Farriers' Lane - Anne Perry [82]
“Legally?” Pitt asked with surprise.
“Of course! Prescribed for all manner of ills.” The apothecary ticked of his fingers. “Rheumatism, diabetes, consumption, syphilis, cholera, diarrhea, constipation or insomnia.”
“And does it work?” Pitt asked incredulously.
“It kills pain,” the apothecary replied sadly. “That’s not a cure, but when a person is suffering, it’s something. I don’t approve of it, but I wouldn’t deny a suffering person a little ease—especially if there’s no cure for what’s wrong with them. And God knows, there’s enough of that. No one gets better from consumption or cholera—or syphilis for that matter, although it takes longer.”
“And doesn’t the opium kill?”
“Babes, yes, as like as not.” The apothecary’s face pinched and his eyes were weary. “Not the opium itself, you understand? They get so they’re half asleep all the time, and they don’t eat, poor little mites. Die of starvation.”
Pitt felt suddenly sick. He thought of Jemima and Daniel, remembering them as tiny, desperately helpless creatures, so fiercely alive, and he found his throat tight and a pain inside him so he could not speak.
The apothecary was looking at him with sadness creasing his face.
“There’s no use prosecuting them,” he said quietly. “They don’t know any different. Sickly, worked to their wits’ end, and don’t know what way to turn, most of them. Have a child just about every year, counting the ones that miscarry—no way to stop it except tell their husbands no—if they’ll take no for an answer. And what man will? He has few enough pleasures, and he reckons that one’s his by right.” He shook his head. “Not enough food, not enough room, not enough anything, poor devils.”
“I wasn’t going to prosecute them,” Pitt said, swallowing hard. “I am looking for someone who poisoned an adult man by putting opium in his whiskey.”
“Some poor woman couldn’t take any more?” the apothecary guessed, biting his lip and looking at Pitt as if he knew the answer already.
“No,” Pitt said more loudly than he had intended. “A woman well past childbearing age, and a perfectly sober husband.
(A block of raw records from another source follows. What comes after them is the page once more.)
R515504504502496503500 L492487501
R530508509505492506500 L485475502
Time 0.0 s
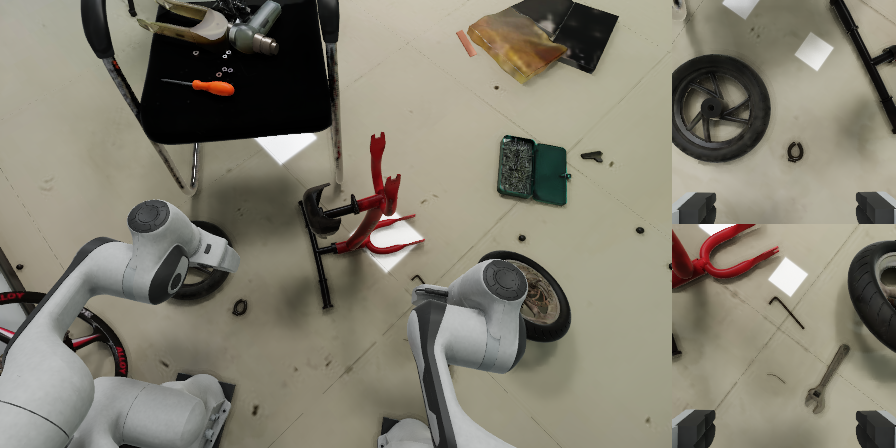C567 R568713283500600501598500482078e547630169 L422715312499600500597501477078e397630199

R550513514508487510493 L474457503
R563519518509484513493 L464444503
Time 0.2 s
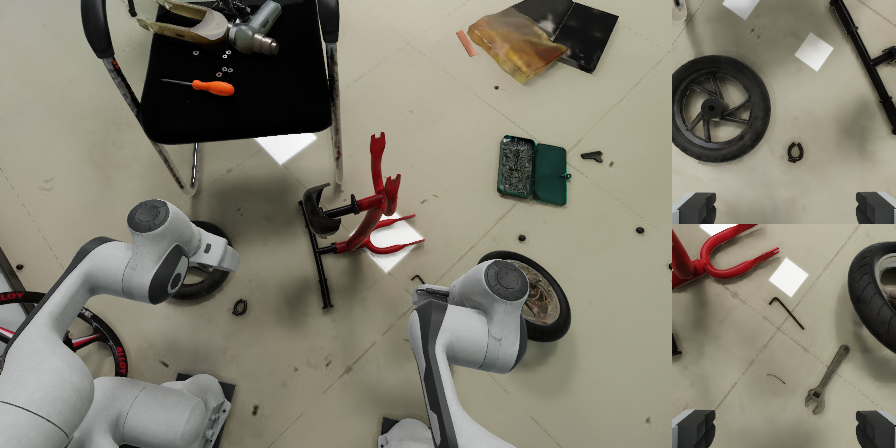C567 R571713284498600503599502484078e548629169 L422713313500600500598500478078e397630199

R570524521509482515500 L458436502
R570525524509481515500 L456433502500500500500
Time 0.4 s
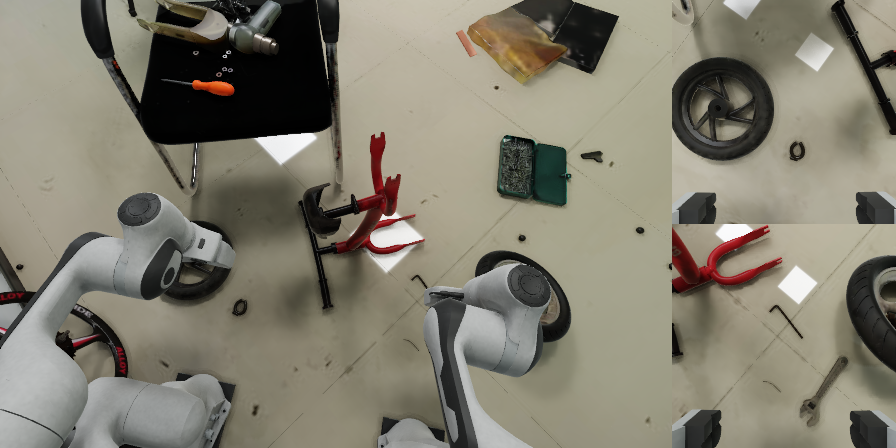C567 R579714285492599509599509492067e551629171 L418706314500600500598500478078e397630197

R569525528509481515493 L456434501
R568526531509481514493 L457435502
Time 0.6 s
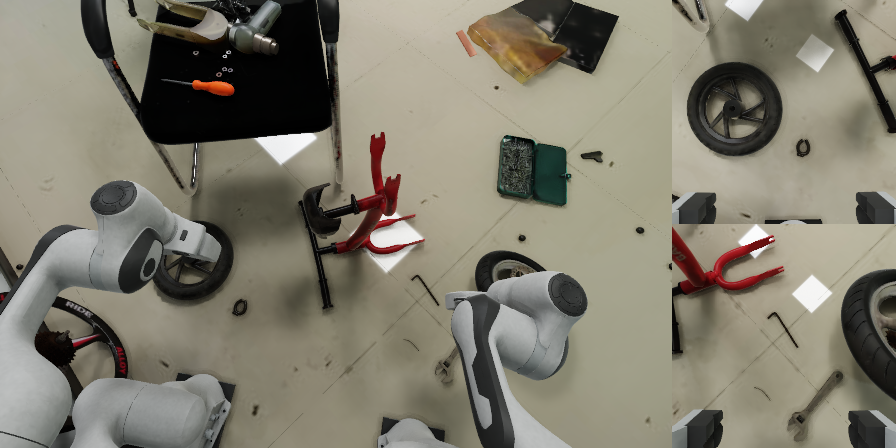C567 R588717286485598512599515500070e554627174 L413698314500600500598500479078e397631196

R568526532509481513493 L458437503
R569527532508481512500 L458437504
She had a lover …”
“Oh—oh dear.” The apothecary was taken aback. He shook his head slowly. “Oh dear. And you want to know if she could have obtained the opium with which he was poisoned? I am afraid so. Anyone could. It is not in the least difficult, nor is it necessary to register one’s name for the purchase. You will be extremely fortunate to find anybody who recalls selling it to her—or to her lover, should he be the guilty party.”
“Or anyone else, I suppose,” Pitt said ruefully.
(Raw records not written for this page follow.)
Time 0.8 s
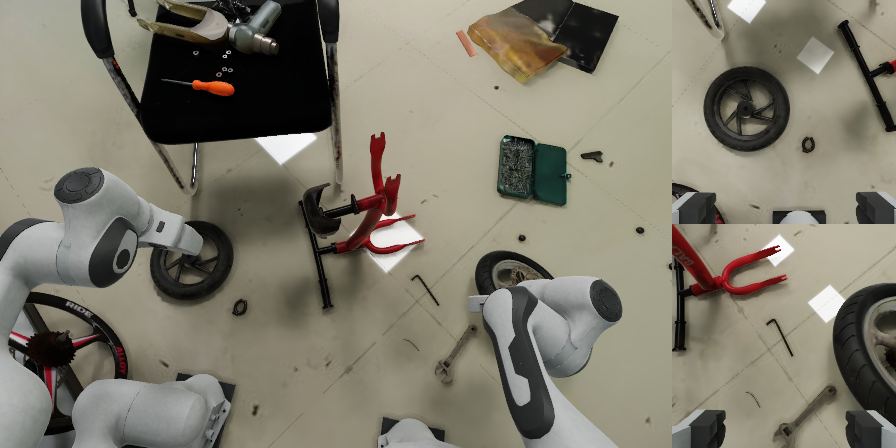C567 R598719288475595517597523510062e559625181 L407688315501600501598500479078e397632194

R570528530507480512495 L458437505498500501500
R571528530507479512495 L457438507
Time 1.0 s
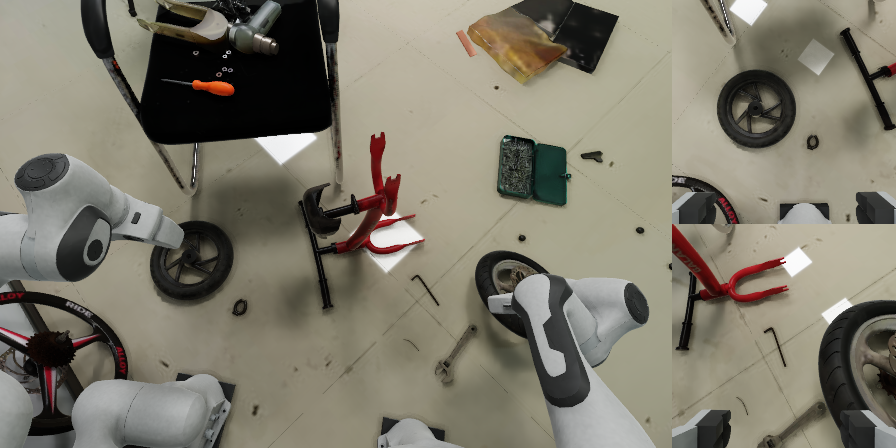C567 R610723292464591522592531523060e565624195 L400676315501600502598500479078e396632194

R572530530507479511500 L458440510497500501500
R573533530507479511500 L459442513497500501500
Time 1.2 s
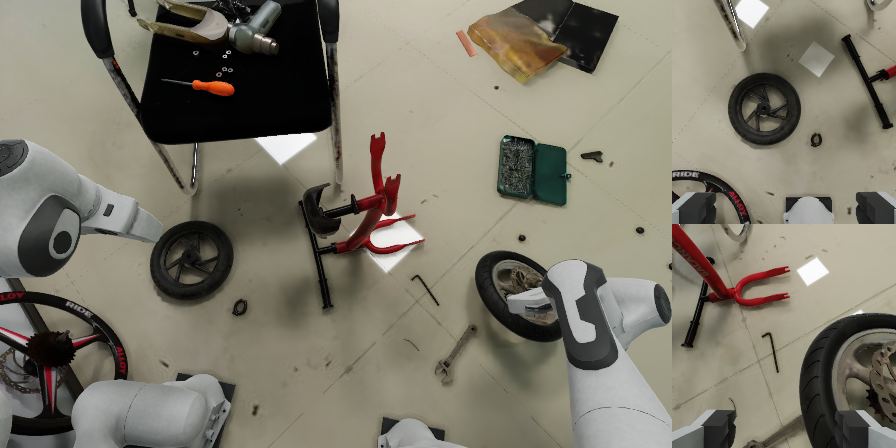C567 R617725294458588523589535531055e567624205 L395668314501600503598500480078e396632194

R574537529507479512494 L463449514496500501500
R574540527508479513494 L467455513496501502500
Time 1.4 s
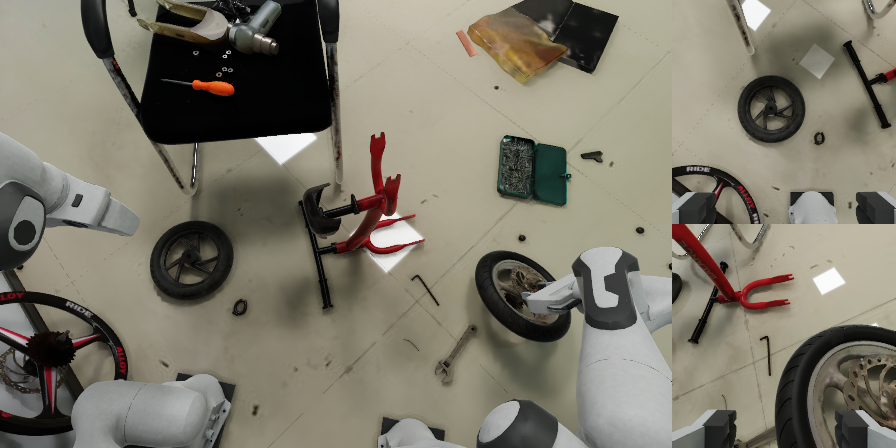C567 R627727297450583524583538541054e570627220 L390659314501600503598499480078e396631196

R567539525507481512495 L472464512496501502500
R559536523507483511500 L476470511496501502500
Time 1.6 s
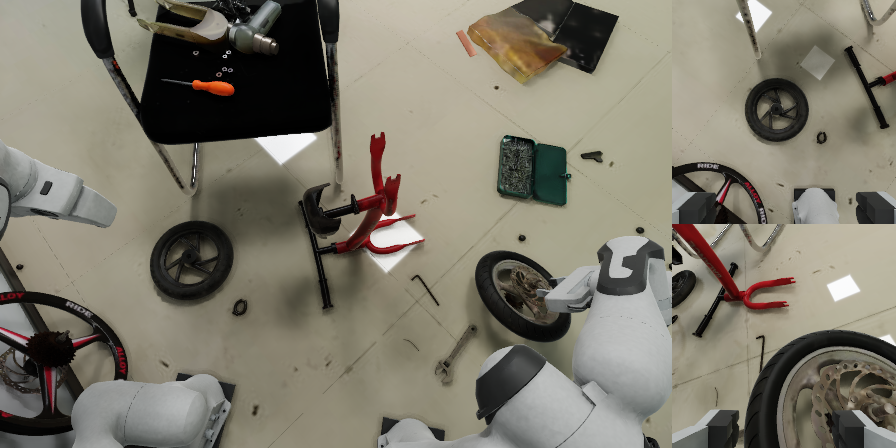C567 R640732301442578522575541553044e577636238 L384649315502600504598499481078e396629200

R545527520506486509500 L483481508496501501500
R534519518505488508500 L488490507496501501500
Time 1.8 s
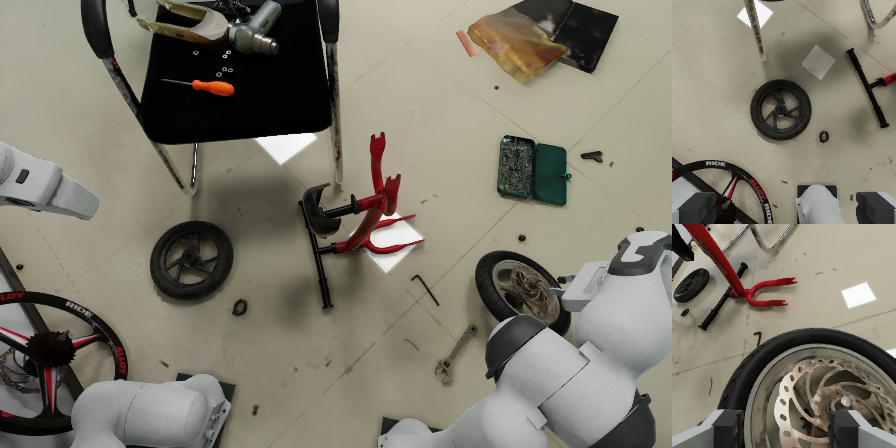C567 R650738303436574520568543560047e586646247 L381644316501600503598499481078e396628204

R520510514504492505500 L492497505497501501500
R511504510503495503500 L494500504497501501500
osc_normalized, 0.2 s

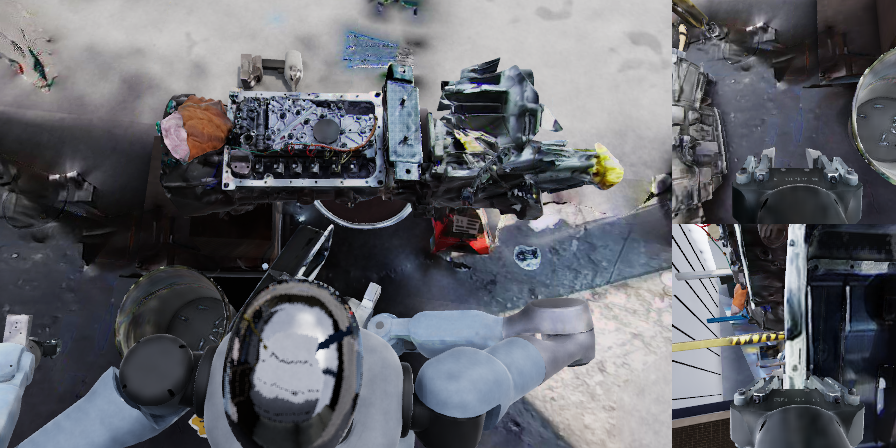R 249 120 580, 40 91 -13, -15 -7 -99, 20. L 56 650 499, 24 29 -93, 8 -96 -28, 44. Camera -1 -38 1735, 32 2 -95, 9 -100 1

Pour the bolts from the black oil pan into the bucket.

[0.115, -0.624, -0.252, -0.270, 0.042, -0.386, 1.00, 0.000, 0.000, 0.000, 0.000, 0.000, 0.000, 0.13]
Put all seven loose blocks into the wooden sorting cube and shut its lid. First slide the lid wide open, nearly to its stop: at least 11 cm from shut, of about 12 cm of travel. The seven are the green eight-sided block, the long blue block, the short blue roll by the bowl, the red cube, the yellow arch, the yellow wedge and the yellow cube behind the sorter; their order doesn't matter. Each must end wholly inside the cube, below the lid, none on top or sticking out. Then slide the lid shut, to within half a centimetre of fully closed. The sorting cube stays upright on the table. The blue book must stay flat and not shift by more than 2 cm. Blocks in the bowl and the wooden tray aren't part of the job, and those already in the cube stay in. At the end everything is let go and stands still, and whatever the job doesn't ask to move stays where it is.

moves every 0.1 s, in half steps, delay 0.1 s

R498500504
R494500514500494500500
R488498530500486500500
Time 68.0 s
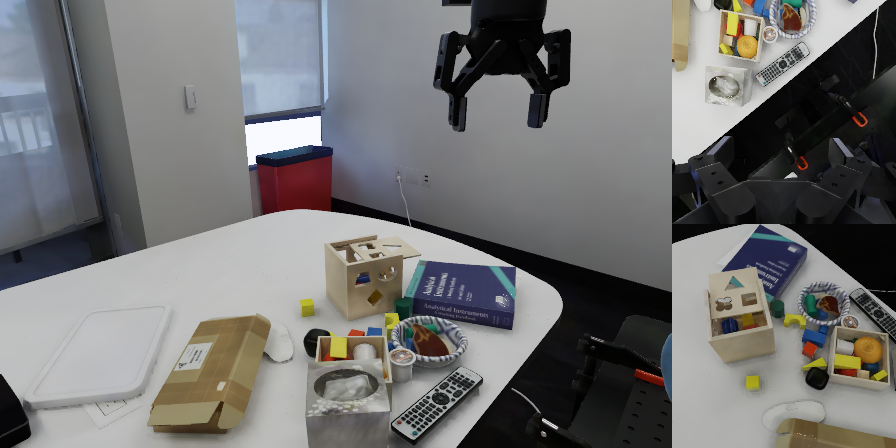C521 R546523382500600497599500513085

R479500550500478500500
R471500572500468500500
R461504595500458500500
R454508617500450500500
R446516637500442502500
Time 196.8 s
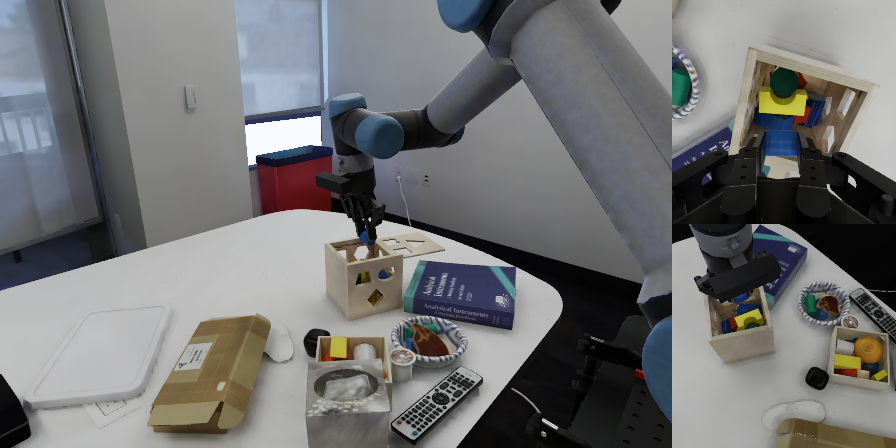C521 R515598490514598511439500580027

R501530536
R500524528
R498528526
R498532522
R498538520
“Oh dear—the poor man had others who wished him ill?”
“It is possible. He was a man with much knowledge and authority.” Since he had voiced his suspicions of the widow, and of her intimate affairs, he chose not to name Judge Stafford. If it were Juniper, it would be public knowledge soon enough, and if it were not, she had more than sufficient grief to bear as it was.
The apothecary shook his head sadly. “Dangerous stuff, opium. Once you begin with it, there’s little stopping, and few that can manage to do without ever greater doses.” A flicker of anger crossed his mild, intelligent features. “Misguided doctors gave it to their patients in the Civil War in America, thinking it would be less addicting than ether or chloroform, especially if given by the then new invention of hypodermic syringe, into the vein rather than the stomach. Of course, they were wrong. And now they have four hundred thousand poor devils slave to it.” He sighed. “That’s one war where we both won and lost, I think. Perhaps we lost the more.”
“The American Civil War?” Pitt was confused.
“No sir, the opium war with China. Perhaps I did not make myself plain.”
“No, you didn’t,” Pitt said agreeably. “But you are perfectly correct. Thank you for your assistance.